3 de maio de 2006

Religião


A «IRRELEVÂNCIA» DE DEUS

A história do pecado original, narrada no livro bíblico do Génesis, apesar de ter alguns milhares de anos e de ser comum a culturas extrabíblicas de outras latitudes e tempos, é de uma actualidade espantosa. Em resumo, este texto pretende ilustrar que o pecado – de Adão, de Eva, de cada um de nós – é a opção fundamental pela autonomização em relação a Deus. A serpente insinuou que se comessem da árvore proibida «seriam como Deus».
Este processo de autonomização ou de emancipação de Deus tornou-se um dado cultural irreversível com o modernismo, através da adopção do paradigma científico e da secularização. Foi aprofundado pelos filósofos, nomeadamente pelo alemão Nietzsche, que proclamou a morte de Deus com o intuito de resgatar o Homem.

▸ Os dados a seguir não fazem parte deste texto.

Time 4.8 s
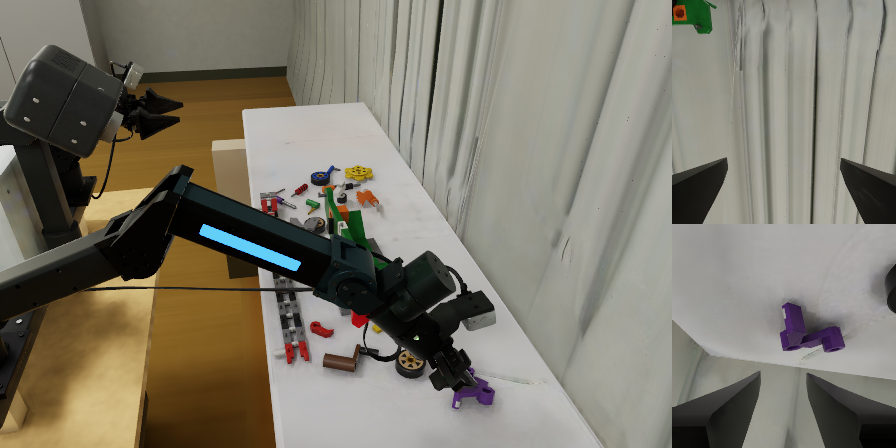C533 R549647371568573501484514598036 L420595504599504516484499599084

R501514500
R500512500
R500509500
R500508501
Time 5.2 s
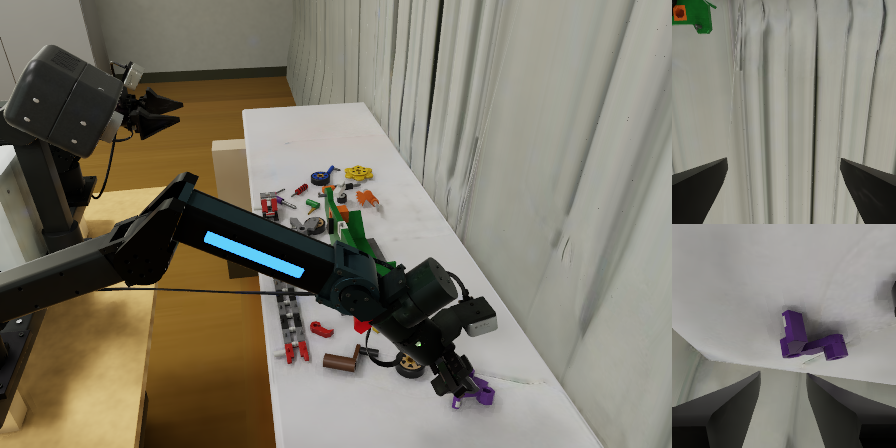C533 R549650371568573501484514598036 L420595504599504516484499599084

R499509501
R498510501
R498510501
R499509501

O pós-modernismo foi mais além, e simplesmente empurrou Deus para fora da vida, tornando a questão religiosa irrelevante.
Os resultados práticos deste humanismo sem Deus são demolidores. Foi neste caldo filosófico-humanístico fechado que se cozinharam as maiores atrocidades contra a humanidade, através de guerras devastadoras e de regimes despóticos. É o que dá viver sem referências para além do próprio ego.

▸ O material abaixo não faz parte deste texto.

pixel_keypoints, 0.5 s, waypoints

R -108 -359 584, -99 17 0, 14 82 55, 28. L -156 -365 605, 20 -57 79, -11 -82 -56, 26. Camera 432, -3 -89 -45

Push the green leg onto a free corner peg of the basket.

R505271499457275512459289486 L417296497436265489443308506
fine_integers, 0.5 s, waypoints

A descristianização acelerada da Europa tem as suas raízes neste agnosticismo prático e indiferente. O pensamento dominante ignora pura e simplesmente as raízes cristãs da cultura europeia, como se viu no projecto constitucional. Como resultado, a Europa está cada vez mais a-cristã. O que não quer dizer que seja a-religiosa.

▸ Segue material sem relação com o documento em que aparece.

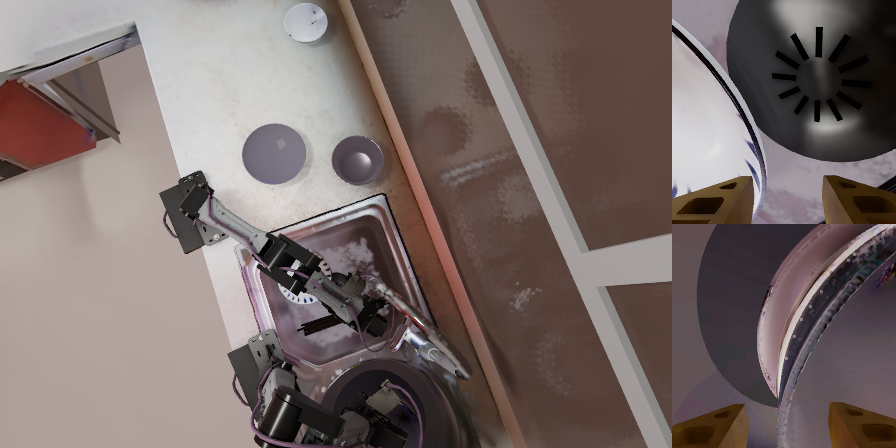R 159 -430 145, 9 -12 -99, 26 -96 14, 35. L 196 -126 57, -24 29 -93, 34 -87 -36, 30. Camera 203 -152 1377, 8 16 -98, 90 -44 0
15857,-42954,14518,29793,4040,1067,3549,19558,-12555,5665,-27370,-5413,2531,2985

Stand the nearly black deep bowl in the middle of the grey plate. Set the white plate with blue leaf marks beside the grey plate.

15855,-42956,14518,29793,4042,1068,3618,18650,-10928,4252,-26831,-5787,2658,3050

É evidente que o genoma humano tem em si um marcador divino. A antropologia e a etnologia testemunham-no. Podemos chamar-lhe sede de Deus, de felicidade, de amor, de transcendente, de infinito, de auto-superação, um desejo, um vazio, uma angústia... Por isso, a indiferença em relação à prática cristã está a ser substituída por uma religiosidade à medida colhida no mercado de abastecimento do religioso. O consumismo é também uma maneira de satisfazer esta sede de algo mais que trazemos dentro de nós e que não sabemos – ou queremos – nomear.
Como pode a Igreja testemunhar e anunciar o Evangelho de Jesus nesta Europa indiferente à questão de Deus? O Papa Bento XVI escreveu na introdução da encíclica «Deus é Amor»: «No início do ser cristão, não há uma decisão ética ou uma grande ideia, mas o encontro com um acontecimento, com uma Pessoa que dá à vida um novo horizonte e, desta forma, o rumo decisivo.» Este é um ponto de partida importante para esta reflexão.
Para falar de Deus hoje, para dar corpo à nova evangelização preconizada por João Paulo II para devolver a Europa às suas raízes cristãs, a Igreja tem de se tornar cada vez mais um espaço de encontro com o Senhor Jesus vivo e ressuscitado na comunidade que se reúne em seu nome para anunciar a Boa-Nova através de uma práxis do amor. Um espaço de encontro que passa por um estilo de vida eclesial mais simples, humilde, místico-contemplativo e dialogante – na Igreja não há democracia, mas discernimento comunitário –; por liturgias mais inculturadas, com gestos e linguagens significativos e acessíveis às pessoas de hoje; por uma Igreja cada vez mais situada na periferia, para se dedicar às pessoas que vivem nas margens da globalização. É nelas que Jesus continua a sua paixão e é através delas que Ele também se encontra. A presença real do Jesus da vida vai para além das espécies eucarísticas. Jesus está presente realmente nos pobres, nos pequeninos, nos descartados pelo neoliberalismo, nos que não contam. É este é o roteiro que as Igrejas da Europa têm de seguir para tornarem Deus relevante no contexto sociocultural contemporâneo.